I think another major factor is smelling rotten salmon carcasses for months. That chemical we can sense might be in high abundance in rotting salmon and incorporates that into the smell reaction. My body thinks it is eating rotten food if there is even the smallest hint of that chemical in the meat.

Thus profuse vomiting. 🤮
Actually, I can make it happen pretty much 100% of the time walking into the water. It's not so much putting them off the bite literally as much as they move out of the area and casting range if my scent is in the water for too long. I don't wear waders, and it actually makes a large difference. There can be 3+ guys in waders with fish rolling stacked close by, but if I wade in, even like a ninja, the fish will eventually take off. I think I produce a very large amount of L-Serine compared to other people. In larger rivers, I can control the flow and direction of all the spawning salmon with my scent, even with tons of other fishermen in the water who are in waders. They basically smell me as the biggest grizzly bear in the world and keep their distance. LOL
This guy has to be trolling us.
 
I have had some success with a small Hotshot that rattles, a red and white color scheme. Hold on the strikes are vicious and be sure to change out the factory hook with a Gamagatsu siwash.
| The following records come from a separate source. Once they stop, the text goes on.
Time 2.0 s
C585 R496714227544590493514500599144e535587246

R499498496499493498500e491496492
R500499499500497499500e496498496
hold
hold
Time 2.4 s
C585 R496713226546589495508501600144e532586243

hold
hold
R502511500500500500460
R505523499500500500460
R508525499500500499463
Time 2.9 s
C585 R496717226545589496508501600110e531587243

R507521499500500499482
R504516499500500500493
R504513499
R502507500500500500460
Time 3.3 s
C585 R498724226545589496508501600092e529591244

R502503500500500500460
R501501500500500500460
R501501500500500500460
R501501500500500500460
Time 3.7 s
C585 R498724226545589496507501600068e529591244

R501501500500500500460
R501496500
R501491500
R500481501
This is a hit and miss thing but if they are somewhat inclined this seems to irritate the hell out of them. I have had eyes opened up, hooks straightened and hooks pulled off the lure. Don't have your drag set very tight let them hit and run . The freight train will slow down and then add some drag slowly. For some reason an average coho of say 9 or 10 pounds acts and feels like a teener fish.
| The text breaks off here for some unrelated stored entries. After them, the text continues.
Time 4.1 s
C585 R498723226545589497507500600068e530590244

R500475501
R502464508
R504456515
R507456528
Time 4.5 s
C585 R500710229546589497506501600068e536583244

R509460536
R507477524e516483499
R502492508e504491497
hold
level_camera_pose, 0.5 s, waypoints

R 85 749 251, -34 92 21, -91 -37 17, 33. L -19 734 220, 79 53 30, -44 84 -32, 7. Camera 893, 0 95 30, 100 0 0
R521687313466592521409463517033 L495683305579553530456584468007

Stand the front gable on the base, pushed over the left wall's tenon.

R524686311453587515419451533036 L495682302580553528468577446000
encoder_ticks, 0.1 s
I think that probably any small rattling Hot shot would work and they are kind of fun to pull.

Dave
 
They slime up super fast in warmer water. Even just a day or two, and they're not edible by myself or anyone in my neighborhood. Even after extreme smoking and taking the skin off, etc. The chum hold up the best compared to the coho and chinook that come in, seriously LOL.

They develop a certain enzyme or something that the vast, vast majority of people who eat salmon can't taste. If you live at the mouth of a busy salmon stream, you get a taste for this chemical and can never untaste it. It's not even that the chemical or chemicals taste bad, they just cause this gag and vomit reflex.
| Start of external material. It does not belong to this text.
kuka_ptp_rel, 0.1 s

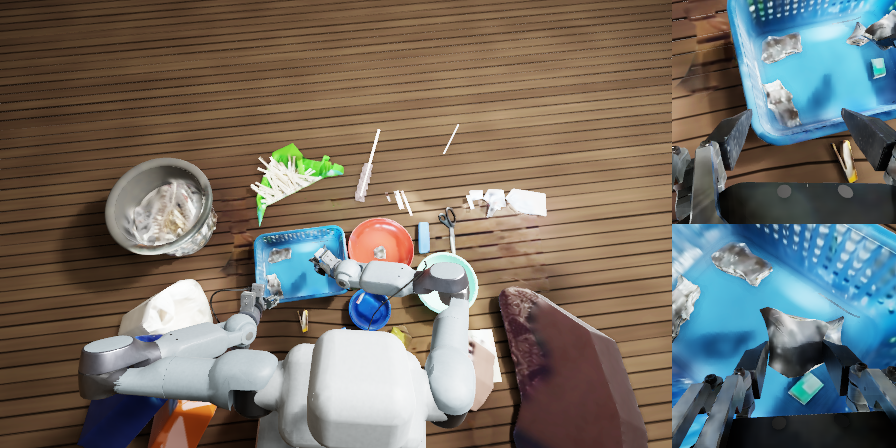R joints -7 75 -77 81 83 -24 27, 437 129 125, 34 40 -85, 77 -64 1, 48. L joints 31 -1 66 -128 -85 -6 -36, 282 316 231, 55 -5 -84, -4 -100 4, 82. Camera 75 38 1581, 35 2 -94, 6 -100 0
I think another major factor is smelling rotten salmon carcasses for months. That chemical we can sense might be in high abundance in rotting salmon and incorporates that into the smell reaction. My body thinks it is eating rotten food if there is even the smallest hint of that chemical in the meat.

Thus profuse vomiting. 🤮
First world problem.
 
Personally I think you are way over thinking this.
I won't argue on the table quality of those fish as I am not eating them, but I will never be convinced that the smell of human is putting staging coho "off the bite". Still, seems like a pretty simple solution to that problem if you truly believe that to be the case......wear waders?

Staging fish are assholes. Staging fish are not traveling, feeding fish. They are preparing to spawn. Feeding heavily is just not part of the equation. Can they be caught? Sure, at times. But far more often than not they will laugh at anything you throw at them, whether or not they smell your Dove fresh skin.

And for the record I definitely grew up using "periwinkles" as bait. Lots of great memories there. I'm doubtful any sort of biological memory from their stream time is going to be the magic trick to get non feeding fish to get aggressive, but can't hurt to try.